All statistical tests of differences between various kinds of treatment must conform exactly to the rules of statistical inference on the basis of a random sample from known universe. The known universe, whether human or one of a non-human animal species, is defined for its applicability in testing the truth of the theory from which the hypotheses are derived. It is an exercise in deductive reasoning . . . first, the theory; second, the derivative hypotheses; third, the design of the experiment to test the hypotheses. The design of the experiment includes definition of an appropriate sampling universe.
All of this hypothetico-deductive thinking necessarily takes place before members of the defined sampling universe are selected. The opposite to hypothetico-deductive thinking is inductive reasoning based on observation or measurement of uncontrolled events happening in nature.

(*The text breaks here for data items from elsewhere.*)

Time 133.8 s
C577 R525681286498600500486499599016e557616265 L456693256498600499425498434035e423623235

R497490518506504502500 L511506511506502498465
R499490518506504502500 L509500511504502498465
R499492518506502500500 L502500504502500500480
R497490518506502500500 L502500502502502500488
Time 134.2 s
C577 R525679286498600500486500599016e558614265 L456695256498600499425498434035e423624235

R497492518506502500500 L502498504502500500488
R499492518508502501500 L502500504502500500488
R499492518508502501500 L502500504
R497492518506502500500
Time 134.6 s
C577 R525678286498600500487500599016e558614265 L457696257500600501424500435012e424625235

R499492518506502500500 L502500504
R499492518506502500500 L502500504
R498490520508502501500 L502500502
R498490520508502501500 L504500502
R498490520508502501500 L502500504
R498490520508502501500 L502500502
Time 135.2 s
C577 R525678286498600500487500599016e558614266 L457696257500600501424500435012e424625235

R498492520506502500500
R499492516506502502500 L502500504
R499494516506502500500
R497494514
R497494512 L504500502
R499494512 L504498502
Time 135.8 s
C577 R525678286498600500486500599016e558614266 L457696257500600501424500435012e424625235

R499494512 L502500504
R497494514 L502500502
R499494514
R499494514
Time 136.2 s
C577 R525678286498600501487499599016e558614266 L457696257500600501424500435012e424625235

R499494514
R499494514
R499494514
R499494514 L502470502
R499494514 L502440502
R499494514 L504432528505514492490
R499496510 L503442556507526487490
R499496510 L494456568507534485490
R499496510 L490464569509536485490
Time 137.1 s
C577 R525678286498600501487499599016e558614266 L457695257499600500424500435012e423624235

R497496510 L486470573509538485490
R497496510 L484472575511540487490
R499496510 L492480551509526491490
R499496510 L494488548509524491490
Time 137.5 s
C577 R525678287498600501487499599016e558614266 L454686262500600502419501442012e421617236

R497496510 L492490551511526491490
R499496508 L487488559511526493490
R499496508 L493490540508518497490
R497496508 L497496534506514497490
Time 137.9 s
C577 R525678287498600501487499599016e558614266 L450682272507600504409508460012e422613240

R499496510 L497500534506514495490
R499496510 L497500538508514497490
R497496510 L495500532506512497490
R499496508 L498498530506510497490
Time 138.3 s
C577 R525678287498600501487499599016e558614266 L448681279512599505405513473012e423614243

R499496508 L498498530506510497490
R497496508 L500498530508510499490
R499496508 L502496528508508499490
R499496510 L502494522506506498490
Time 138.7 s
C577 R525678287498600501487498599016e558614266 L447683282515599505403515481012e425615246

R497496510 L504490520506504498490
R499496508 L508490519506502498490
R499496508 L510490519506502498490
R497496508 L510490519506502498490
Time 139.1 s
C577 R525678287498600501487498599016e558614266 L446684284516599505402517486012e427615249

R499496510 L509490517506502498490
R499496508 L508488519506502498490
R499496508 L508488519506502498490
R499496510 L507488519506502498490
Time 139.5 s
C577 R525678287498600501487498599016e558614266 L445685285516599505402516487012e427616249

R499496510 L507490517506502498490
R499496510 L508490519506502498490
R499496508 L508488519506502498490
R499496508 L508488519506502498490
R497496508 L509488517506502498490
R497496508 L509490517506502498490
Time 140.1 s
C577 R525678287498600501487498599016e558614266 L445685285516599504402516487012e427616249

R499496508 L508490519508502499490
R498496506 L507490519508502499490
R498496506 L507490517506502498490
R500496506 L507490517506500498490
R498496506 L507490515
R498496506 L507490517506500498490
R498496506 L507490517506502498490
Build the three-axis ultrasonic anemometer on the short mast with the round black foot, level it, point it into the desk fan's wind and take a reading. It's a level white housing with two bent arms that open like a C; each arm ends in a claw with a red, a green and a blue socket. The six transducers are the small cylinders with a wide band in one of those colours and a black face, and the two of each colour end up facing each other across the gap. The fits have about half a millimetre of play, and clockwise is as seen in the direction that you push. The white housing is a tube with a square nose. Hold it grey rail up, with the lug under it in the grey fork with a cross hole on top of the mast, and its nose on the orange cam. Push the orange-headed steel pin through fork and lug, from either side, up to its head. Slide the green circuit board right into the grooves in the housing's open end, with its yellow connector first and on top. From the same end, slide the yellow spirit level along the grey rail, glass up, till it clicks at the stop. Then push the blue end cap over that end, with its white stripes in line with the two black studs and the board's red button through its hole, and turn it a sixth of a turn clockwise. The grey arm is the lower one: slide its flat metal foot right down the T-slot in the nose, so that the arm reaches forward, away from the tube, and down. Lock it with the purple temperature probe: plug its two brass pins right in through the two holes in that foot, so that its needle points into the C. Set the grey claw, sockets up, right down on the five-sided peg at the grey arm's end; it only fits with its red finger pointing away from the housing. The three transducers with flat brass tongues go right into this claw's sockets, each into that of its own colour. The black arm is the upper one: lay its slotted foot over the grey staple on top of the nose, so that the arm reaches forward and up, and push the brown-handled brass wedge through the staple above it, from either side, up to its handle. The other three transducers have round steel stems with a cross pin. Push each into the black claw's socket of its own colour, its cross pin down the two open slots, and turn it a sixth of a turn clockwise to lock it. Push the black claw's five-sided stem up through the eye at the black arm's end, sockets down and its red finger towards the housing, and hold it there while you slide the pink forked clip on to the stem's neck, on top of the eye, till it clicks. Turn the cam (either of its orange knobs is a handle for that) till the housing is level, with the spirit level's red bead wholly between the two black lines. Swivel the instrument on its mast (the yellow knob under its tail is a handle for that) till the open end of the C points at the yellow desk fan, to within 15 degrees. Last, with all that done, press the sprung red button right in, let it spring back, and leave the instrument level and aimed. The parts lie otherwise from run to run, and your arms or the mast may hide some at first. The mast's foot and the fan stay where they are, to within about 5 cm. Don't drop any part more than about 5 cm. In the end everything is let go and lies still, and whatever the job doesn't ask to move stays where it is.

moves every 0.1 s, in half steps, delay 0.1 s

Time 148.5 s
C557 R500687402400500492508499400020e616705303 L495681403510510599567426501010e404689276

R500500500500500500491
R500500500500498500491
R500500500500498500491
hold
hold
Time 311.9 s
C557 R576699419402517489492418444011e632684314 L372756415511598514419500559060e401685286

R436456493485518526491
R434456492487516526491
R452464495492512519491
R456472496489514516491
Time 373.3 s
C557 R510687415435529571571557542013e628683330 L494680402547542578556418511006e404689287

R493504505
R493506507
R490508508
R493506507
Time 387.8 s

The design of an experiment and its implementation presents threats to internal and external validity. In another early classic, Experimental and Quasi-Experimental Designs for Research. Boston, Houghton Mifflin, 1963. D.T Campbell and J.C. Stanley list nine threats to internal validity that exist which act as rival explanations for changes or differences that are thought to be the effects of intervention or treatment. See: http://jwilson.coe.uga.edu/EMAT7050/articles/CampbellStanley.pdf
I conclude on the basis of these 53 year old sources of guidance on how to conduct and analyze experiments that It is not so much that the research community has not been taught or does not know and understand the rules as much as too many of its members are dishonest. Their conduct is the behavior of knaves, not fools.
So, now you have some old texts that have been used for generations in teaching research and statistics to explain the “why” and wherefores of the a priori Protocol and SAP for conducting and reporting the outcomes of randomized controlled trials (RCTs).
Accent here is on “controlled” experiment or trial via the randomized selection of members of the known universe. It is randomization that theoretically eliminates sources of bias. In the real world this does not always happen. The design of the experiment often requires additional measures to detect biases that may still lurk despite randomization.
BTW, it’s easier to conduct an RCT on rats than on humans. When, despite all precautions, one or more of the lady black-hooded rats in my graduate school learning experiments got pregnant, I simply euthanized the entire sample and started over afresh with a new one.
This the long version of the importance of Dr. Bernard Carroll’s “Corruption of Clinical Trial Reports: A Proposal.” It brings us back to the basics and signals the level of corruption that threatens the very possibility of an “evidence based medicine.”